Reviewer 1: Anonymous
Reviewer 2:
Reviewer 3: Anonymous
Curr. Issues Mol. Biol. 2022, 44(10), 5028-5047; https://doi.org/10.3390/cimb44100342
Submission received: 22 August 2022 / Revised: 12 October 2022 / Accepted: 18 October 2022 / Published: 19 October 2022
(This article belongs to the Special Issue Drug Development and Repositioning Methodology on COVID-19)

Round 1

Reviewer 1 Report

This manuscript introduced some potential compounds for SARS-CoV-2 Omicron BA.1 Variant inhibition by using docking and MD. Although some efforts were paid, it is suggested to be rejected in the current form. There are some obvious scientific problems in the simulation calculation of this article, but in view of the workload of the separation and extraction of compounds, it is recommended to submit it to a phytochemical journal.

 

Some major issues:

 

1. Page 2: “Three of them (1,13, and 15) were extracted and annotated from Echium angustifolium aerial parts (Boraginaceae family) via LC-ESI-MS/MS…At this time, Traditional Chinese Medicine (TCM) recommended peach as a contributor in the preven-tion and treatment of COVID-19”

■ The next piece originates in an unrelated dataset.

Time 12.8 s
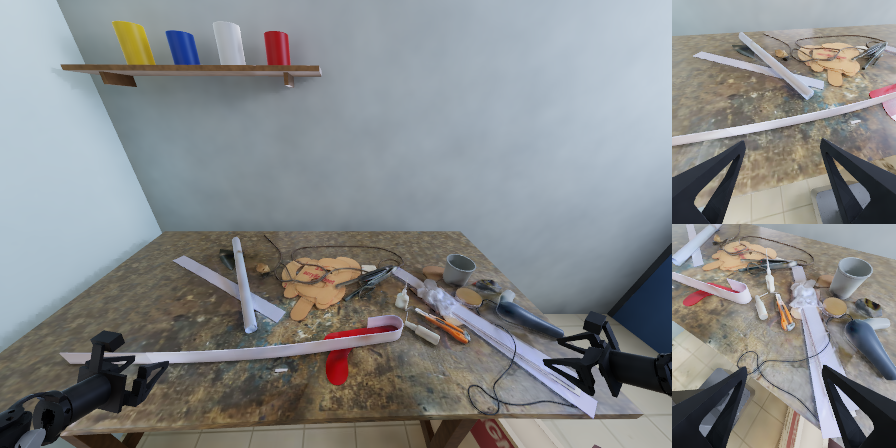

Most of the compounds in this paper were extracted from Prunus persica, but the supporting literature is insufficient. What is the literature basis for the extraction of compounds 1, 13, 15 from E. angustifolium? It is recommended to use "peach" instead of "Prunus persica".

 

2. Some figure and tables in the supporting information are missing numbers

 

3. The structure of compound 15 is not shown.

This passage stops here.